The Justice Department and Federal Trade Commission are butting heads over which agency should get to enforce antitrust laws that affect the formation of accountable care organizations, the New York Times reports.
The revelation was based on letters procured by the Times and written by J. Thomas Rosch, a Republican member of the Federal Trade Commission. He sent the letters to the White House and the Centers for Medicare and Medicaid Services.
The internal debate could slow the formation of ACOs, as long as what's legal remains up in the air.
The agencies currently are writing a joint statement that will give antitrust guidance to healthcare providers creating ACOs.
Which agency ultimately polices accountable care organizations could affect how easy or hard it becomes to develop an ACO. It also could influence whether ACOs live up to their billing as organizations that manage to cut costs while improving care. Many have expressed concerns that if not properly regulated, ACOs could become monopolies that instead drive costs up.

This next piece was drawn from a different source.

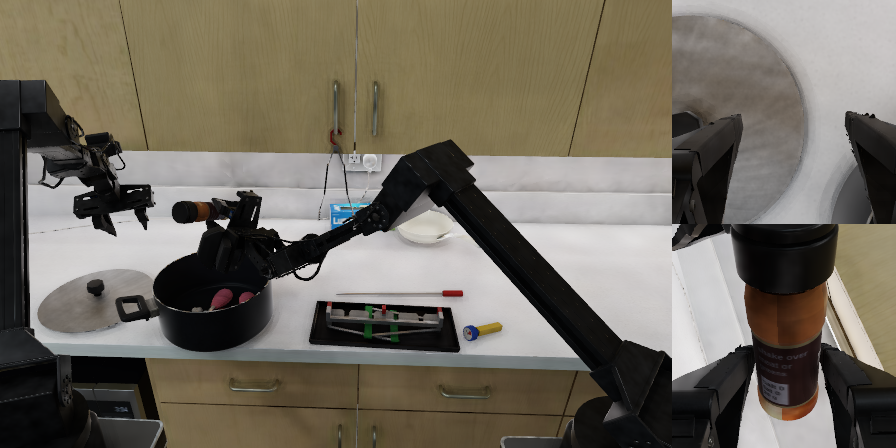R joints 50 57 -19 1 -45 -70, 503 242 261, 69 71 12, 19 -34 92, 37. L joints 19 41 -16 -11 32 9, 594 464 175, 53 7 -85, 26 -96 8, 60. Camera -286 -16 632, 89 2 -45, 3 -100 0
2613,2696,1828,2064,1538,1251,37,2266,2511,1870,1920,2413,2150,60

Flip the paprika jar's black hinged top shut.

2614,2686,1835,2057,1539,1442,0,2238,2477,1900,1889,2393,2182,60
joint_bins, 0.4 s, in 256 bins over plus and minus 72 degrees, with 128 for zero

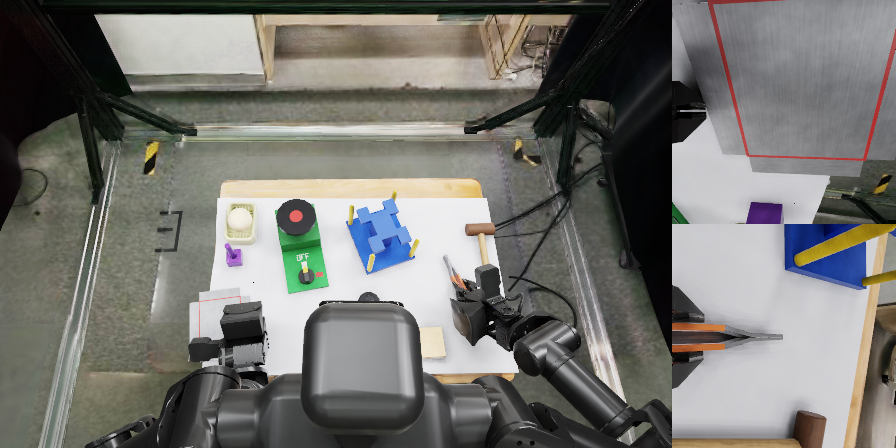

Rosch worried that allowing both the DoJ and FTC to review ACO proposals could lead to a lack of regulatory consistency, because the two agencies would apply different standards.
Hospitals officials consider the DoJ's antitrust division more sympathetic to ACO collaborations and less strict about antitrust rules than the FTC, according to the Times. Wrote Rosch: "The creation and operation of accountable care organizations potentially conflict with the antitrust laws."